Who Do You Think You Were? Channel 4

A muted but nevertheless involving slice of (past) life documentary

“Do you realise what you’re letting yourself in for?” is surely the worst thing to say to someone in order to put them at their ease, especially when they are about to step into the subconscious unknown. But down-to-earth fireman Neil Clarke took these words from hypnotist Trevor Roberts in his stride. His main concern - if it turned out he had lived a previous life - was that he was “a nice bloke and not some sort of murderer”. But no, this wasn’t a Mitchell and Webb sketch.

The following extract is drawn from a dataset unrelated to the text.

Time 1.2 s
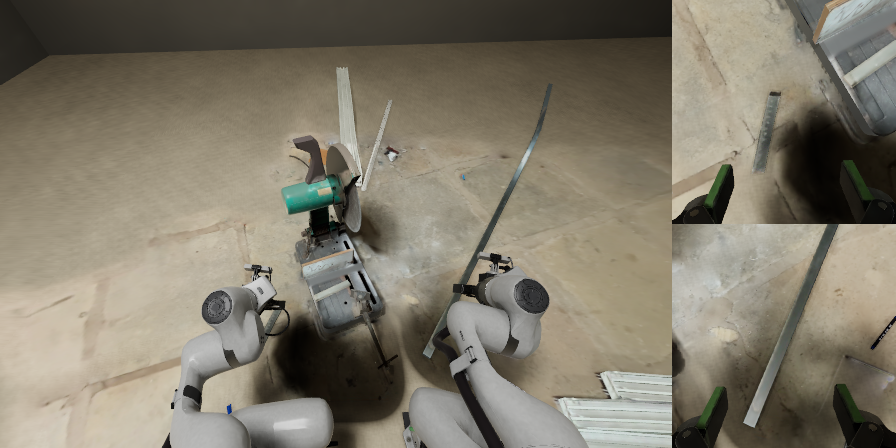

It was the opening scene of a serious documentary on past-life regression. However, as this half-hour journey into the twilight zone of suburban Shropshire progressed, it did seem to have more in common with the former than the latter. You can guess what came next, can’t you? Partly because Clarke had already joked about being a murderer, but more pertinently because one of the most telling things about past-life regressions seems to be that people were always Roman centurions or Battle of Britain Spitfire pilots: they are never just some underling who looked after the horses. So having already unnerved our friendly fireman with his botched bedside manner, Roberts took poor Mr Clarke "back through time and space" to what unfortunately turned out to be the funeral of his past-life wife.

It’s a big pile of shit: a metaphor for this documentary

As the previously chipper Mr Clarke began to sleepily mumble about his miserable 19th-century existence, my inclination to channel-hop to something less silly gradually subsided. With his eyes shut and mind apparently two centuries away, Clarke told Roberts he was a wealthy landowner called Peter John Hawksworth who lived in Glossop. But he was angry and lonely because he lost his wife and then all his money, before finally being sent to prison for murdering a debt collector. We then saw Clarke and his equally grounded 21st-century wife watch the footage of Clarke’s session and try to come to terms with its implications and unquestionable weirdness.

“It felt like something that couldn’t just be made up", said Mrs C, "and certainly not by my husband who I’ve known for 13 years.” Clarke and his wife then set out on an investigation based on the “facts” they had at their disposal. This included a visit to an agreeably open-minded genealogist and a journey to a farm in Glossop which Clarke confessed didn’t look in the slightest bit familiar.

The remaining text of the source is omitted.